- change ups
A rewarding and fantastic experience
Grand Rapids attorney nears the end of his term as State Bar of Michigan president.
Courtade took over the top spot Sept. 19 at the bar’s annual meeting, held at DeVos Place, and will turn over his seat to president-elect Brian Einhom of Southfield Sept. 18 at the bar’s annual meeting in Lansing.
“It’s been very busy but very rewarding,” said Courtade, a partner at Rhoades McKee, of the past year.
“Someone asked me if I would do it again, and I said — without sounding too much like Bill Clinton — ‘Define “again.”’ Because if you’re asking me, would I extend it a year, then, no, because it would kill me, kill my practice or both.
“But if you’re asking me, knowing about it what I now know about it, if I had the opportunity to get into a time machine and go back six years to when I made the decision whether to run, would I run again? Absolutely, it’s been a fantastic experience,” he said.
Prior to taking office, Courtade told the Business Journal the position would require a lot of traveling on his part, and he was right. He put 4,400 miles on his odometer in March alone and nearly 30,000 miles for the year. Much of that travel took him to Lansing for state bar meetings, but he also visited many of the state’s local bar associations and attended a slew of events on the state bar’s behalf.
Even though the travel took a bit of a toll, Courtade felt the trips helped him make some progress on the industry issues he held dear to him when he became president. Civic education was one of those. A big part of that was emphasizing everyone’s constitutional rights and the rule of law across the state.
“Whenever I spoke to groups of attorneys, I brought with me copies of the U.S. Constitution — little pocket copies. I would leave those with the attorneys and with the other guests I visited with, and I distributed over 1,000 copies of the Constitution during the year,” he said.
“That, by the way, was accepted with great enthusiasm by our members. A lot of our members asked me for extra copies of the Constitution so they could distribute those. And lawyers really understand the rule of law and how important it is to our society,” he added.
Courtade said those attorneys took up the challenge, with the result that programs to teach students about the Constitution are being expanded.
“So I feel a great sense of pride in that,” he said.
Another issue on his personal agenda was ensuring the state’s poorest residents have access to proper legal representation. Courtade admitted he didn’t think much could be done about the matter in only a year’s time, but then the state Legislature passed an indigent defense bill.
He called the legislation a great first step to ensure that all citizens’ constitutional rights to legal counsel will be met when they are charged with crimes that may result in their incarcerations.
“Frankly, it was something that I didn’t think we would be able to accomplish during my term,” he said.
The outcome of a related issue isn’t as clear. Courtade began his term hoping to stir up more funds for legal aid offices across the state, as those funds have dwindled over the last several years at the state and federal levels.

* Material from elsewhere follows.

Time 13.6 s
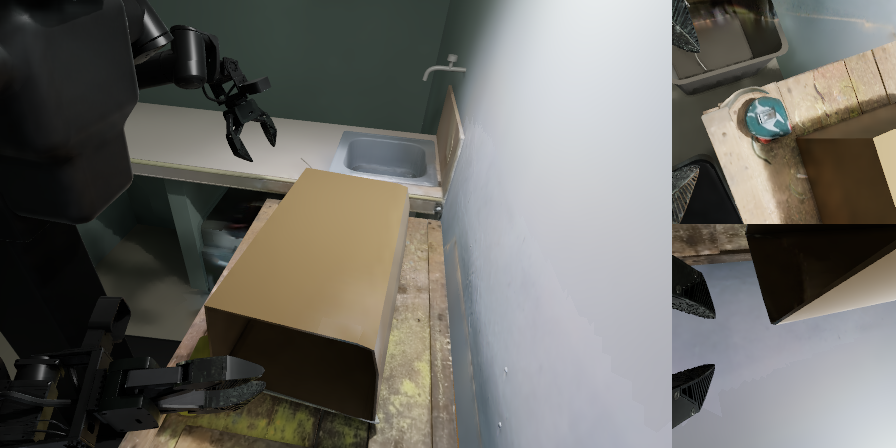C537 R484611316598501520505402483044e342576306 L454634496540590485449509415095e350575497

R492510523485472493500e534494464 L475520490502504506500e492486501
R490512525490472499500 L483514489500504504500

For instance, federal funding for legal aid from the Legal Services Corp. fell from $420 million in 2010 to $348 million a year later. That decline left low-income residents with less opportunity to gain access to justice in civil matters.
“We’ve been less successful at obtaining additional funding for civil legal aid. The down economy means there are more people who need civil legal aid than ever before, but the down economy also means that less interest is being paid on the funding for legal aid. So state funding went down and federal funding has been a continuing challenge,” he said.

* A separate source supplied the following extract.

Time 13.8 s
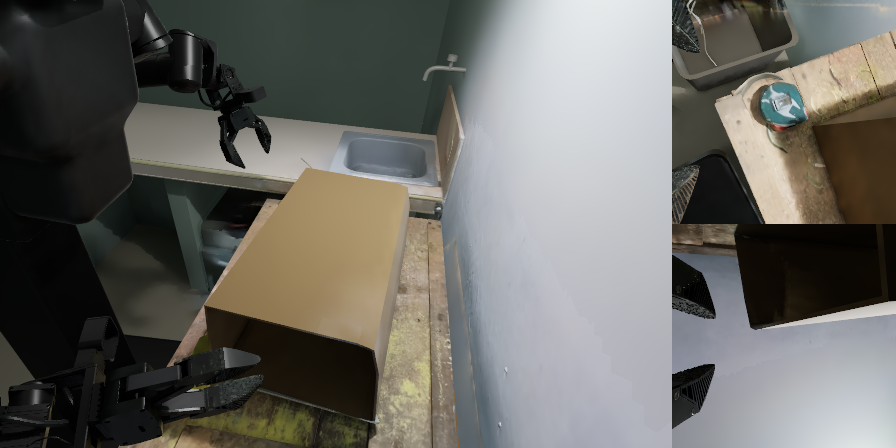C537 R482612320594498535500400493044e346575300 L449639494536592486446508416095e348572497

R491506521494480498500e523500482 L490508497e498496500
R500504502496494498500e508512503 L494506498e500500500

Courtade went to the nation’s capital in April to meet with the Michigan delegation about the matter and found they were split on the issue. The reasons he was given for not increasing the funding varied. Most, though, were of an economic nature, as cuts have to be made somewhere when cash is tight.
But Courtade sees the issue differently. He feels spending money now will result in larger savings down the road. He said an increase in those dollars could possibly prevent homes from being foreclosed and help a woman in physical jeopardy obtain a personal protection order before a regrettable incident occurs.
Courtade also disagreed with the stance U.S. Congressman Justin Amash took on the matter. He said Amash told him funding for civil legal aid wasn’t called for in the U.S. Constitution. But Courtade said Justice — with a capital J — is found in the Preamble and can’t be achieved for everyone without access to the nation’s court system.
“I also pointed out the Pledge of Allegiance reads, ‘One nation, under God, with liberty and justice for all.’ So it’s in the last four words of the Pledge of Allegiance and the first sentence of the Constitution — and yet we can’t seem to get Congress to adequately fund it,” he said.
“When you account for inflation, it’s being funded at a lower level now than it was when the Legal Services Corp. was first funded during Gerald Ford’s presidency.”
This is an issue Courtade said is of paramount importance to him and he is pleased with the receptiveness some the area’s congressional delegates expressed on the matter when they talked with him.
“And I will continue to have discussions with them even after I’m no longer state bar president because it’s so important,” he added.
Courtade will perform his last official duty as president Sept. 18 when he passes the gavel to Einhom. The bar’s commissioners will meet twice that day. Courtade will chair the first meeting and will turn over the reins to Einhom, who then will chair the second.
“Then, on Sept. 19, I give my farewell address at the luncheon,” he said, “and he will give his inaugural address.”